After insulin shock,
an authentic rouser


http://www.jewishworldreview.com -- PHILADELPHIA | All we wanted was to get out of Dodge in time. One more day and we thought we would be joining Jerry Ford in hospital. We were about to go into insulin shock.

How much more sugar could a warm body take? Then George W. Bush, who had signaled all week that he saw himself as therapist-in-chief, the healer with a purpose, the great uniter, who aspires not to be a happy warrior but a cheerful conciliator, threw us a Nolan Ryan curve ball.

Reporters had been told at midafternoon that he would try to heal the "wounds" opened on Wednesday night by Dick Cheney. The most memorable line would be something like this: "We will use these good times for great goals. We will confront the hard issues, threats to our national security, threats to our health and retirement security before the challenges of our time become crises for our children. And we will extend the promise of prosperity to every forgotten corner of this country."
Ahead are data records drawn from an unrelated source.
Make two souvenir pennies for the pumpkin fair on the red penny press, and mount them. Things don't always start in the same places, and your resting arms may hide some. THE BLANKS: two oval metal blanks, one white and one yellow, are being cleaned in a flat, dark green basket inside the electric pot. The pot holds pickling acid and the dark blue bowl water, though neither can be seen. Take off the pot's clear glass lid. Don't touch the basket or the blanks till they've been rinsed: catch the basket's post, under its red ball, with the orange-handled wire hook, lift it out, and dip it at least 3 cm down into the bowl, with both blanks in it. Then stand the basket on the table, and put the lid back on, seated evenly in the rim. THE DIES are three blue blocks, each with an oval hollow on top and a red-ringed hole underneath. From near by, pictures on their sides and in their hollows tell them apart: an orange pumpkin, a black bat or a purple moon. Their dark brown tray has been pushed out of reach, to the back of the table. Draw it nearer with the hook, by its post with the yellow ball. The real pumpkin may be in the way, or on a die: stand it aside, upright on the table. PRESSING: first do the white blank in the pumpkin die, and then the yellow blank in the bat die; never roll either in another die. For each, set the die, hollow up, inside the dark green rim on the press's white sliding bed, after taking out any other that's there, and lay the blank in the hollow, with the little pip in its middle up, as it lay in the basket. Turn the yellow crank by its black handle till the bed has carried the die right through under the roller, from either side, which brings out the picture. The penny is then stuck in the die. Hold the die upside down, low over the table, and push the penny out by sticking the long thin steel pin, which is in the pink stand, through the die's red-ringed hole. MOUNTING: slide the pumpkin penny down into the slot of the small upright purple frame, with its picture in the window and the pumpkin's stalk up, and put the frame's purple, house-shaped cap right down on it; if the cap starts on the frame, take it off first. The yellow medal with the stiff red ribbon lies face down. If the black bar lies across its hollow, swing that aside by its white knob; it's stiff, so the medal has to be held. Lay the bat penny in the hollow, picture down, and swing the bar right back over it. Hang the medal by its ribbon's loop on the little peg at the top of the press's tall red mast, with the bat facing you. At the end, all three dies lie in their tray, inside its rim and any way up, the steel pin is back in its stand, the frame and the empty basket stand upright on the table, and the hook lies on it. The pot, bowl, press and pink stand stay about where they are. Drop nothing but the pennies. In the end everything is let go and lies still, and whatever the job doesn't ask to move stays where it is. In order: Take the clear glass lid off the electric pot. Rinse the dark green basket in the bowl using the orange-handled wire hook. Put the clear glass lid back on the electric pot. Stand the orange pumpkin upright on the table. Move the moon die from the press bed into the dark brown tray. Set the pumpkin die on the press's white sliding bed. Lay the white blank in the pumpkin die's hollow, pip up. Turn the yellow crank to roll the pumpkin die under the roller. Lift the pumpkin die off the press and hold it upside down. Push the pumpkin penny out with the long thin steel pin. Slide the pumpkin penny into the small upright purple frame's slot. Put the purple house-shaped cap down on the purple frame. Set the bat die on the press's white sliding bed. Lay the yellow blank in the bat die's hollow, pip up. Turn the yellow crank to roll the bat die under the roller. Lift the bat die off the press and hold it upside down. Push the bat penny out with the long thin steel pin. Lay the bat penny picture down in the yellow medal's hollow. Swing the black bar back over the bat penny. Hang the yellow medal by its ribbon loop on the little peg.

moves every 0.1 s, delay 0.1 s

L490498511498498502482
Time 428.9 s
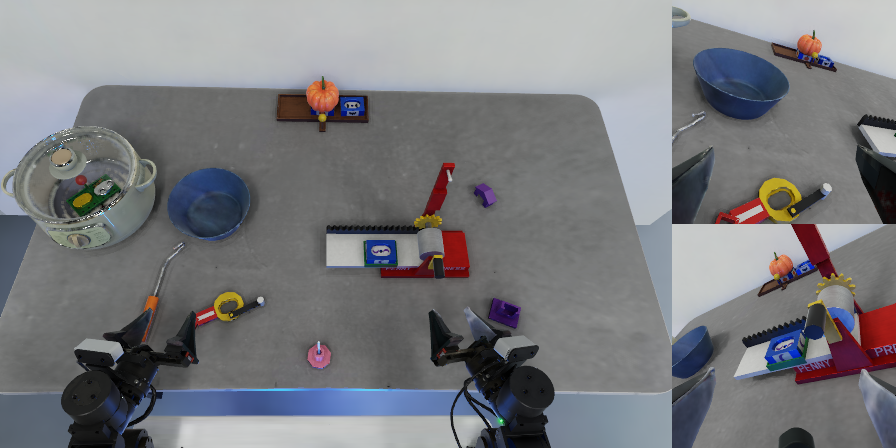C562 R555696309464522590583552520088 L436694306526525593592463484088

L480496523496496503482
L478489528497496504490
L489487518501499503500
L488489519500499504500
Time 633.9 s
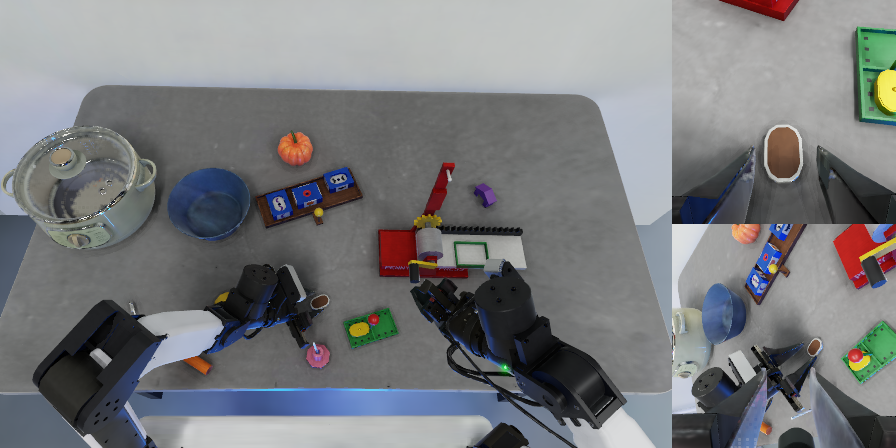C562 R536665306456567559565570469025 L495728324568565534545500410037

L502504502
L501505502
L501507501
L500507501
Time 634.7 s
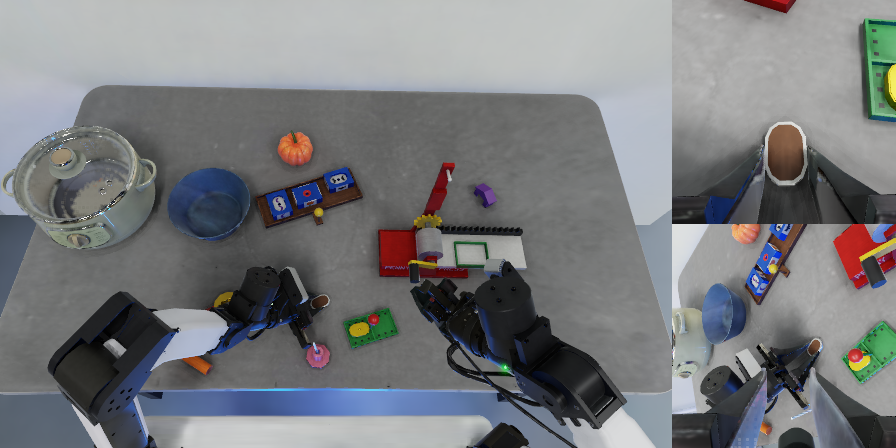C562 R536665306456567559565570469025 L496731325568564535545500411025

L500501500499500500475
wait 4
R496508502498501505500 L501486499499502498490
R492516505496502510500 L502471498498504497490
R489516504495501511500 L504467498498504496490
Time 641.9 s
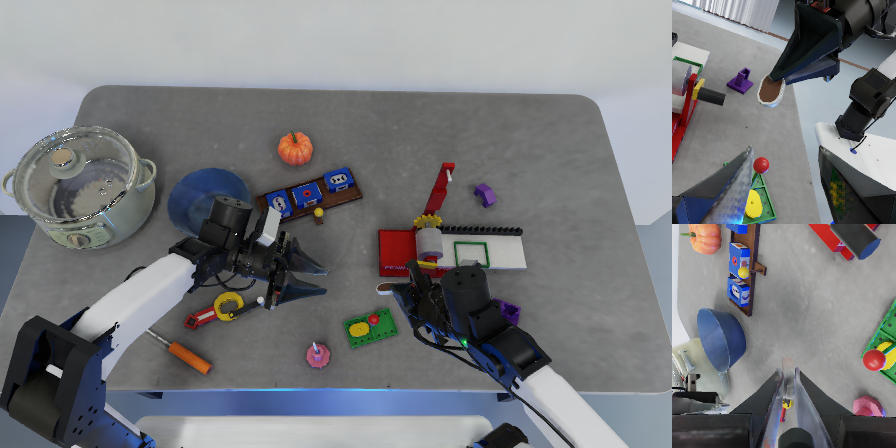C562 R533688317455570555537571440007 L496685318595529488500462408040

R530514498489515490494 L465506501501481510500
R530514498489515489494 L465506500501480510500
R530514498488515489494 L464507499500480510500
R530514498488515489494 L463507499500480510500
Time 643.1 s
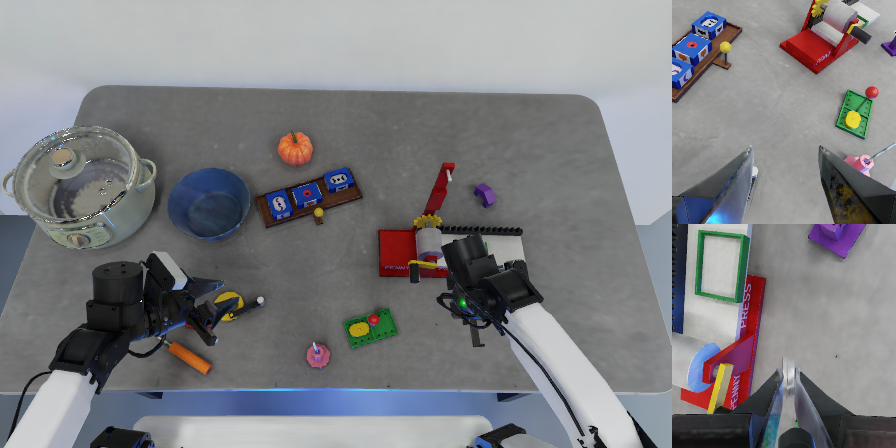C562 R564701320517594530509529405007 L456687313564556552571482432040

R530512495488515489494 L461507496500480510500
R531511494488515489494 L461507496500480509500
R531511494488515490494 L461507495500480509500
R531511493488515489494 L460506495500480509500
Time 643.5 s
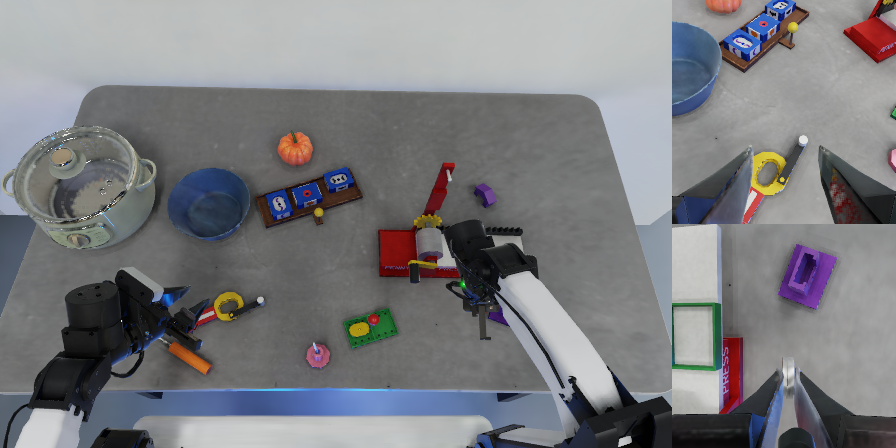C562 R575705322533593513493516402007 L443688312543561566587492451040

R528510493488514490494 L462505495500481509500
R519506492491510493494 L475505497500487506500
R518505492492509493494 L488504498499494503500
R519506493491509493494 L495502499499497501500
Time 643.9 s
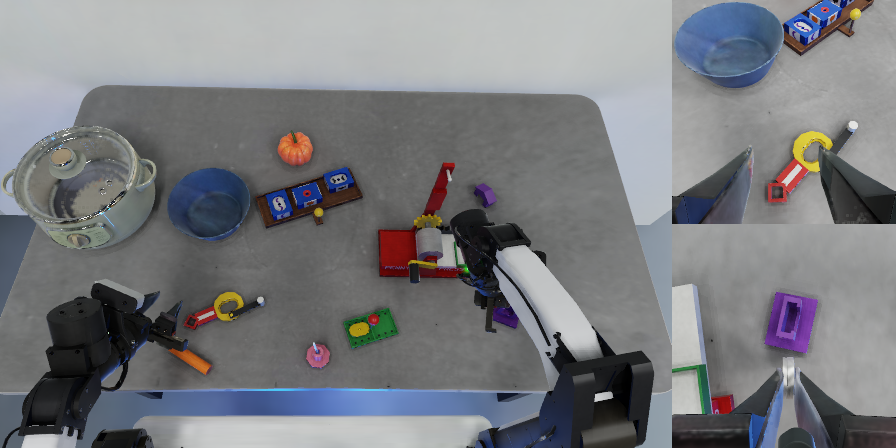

Nice enough words. But words without real specifics, and above all words without the fire and thunder, words without the promise of blood and grit that everybody here was waiting to hear.

But instead we got the rouser nobody expected, demonstrating that he really is a chip off the old block, and if last night's acceptance speech — fully the equal of his old man's tour de force at New Orleans 12 years ago — is an example of what is to come, he is Al Gore's worst bad dream after all.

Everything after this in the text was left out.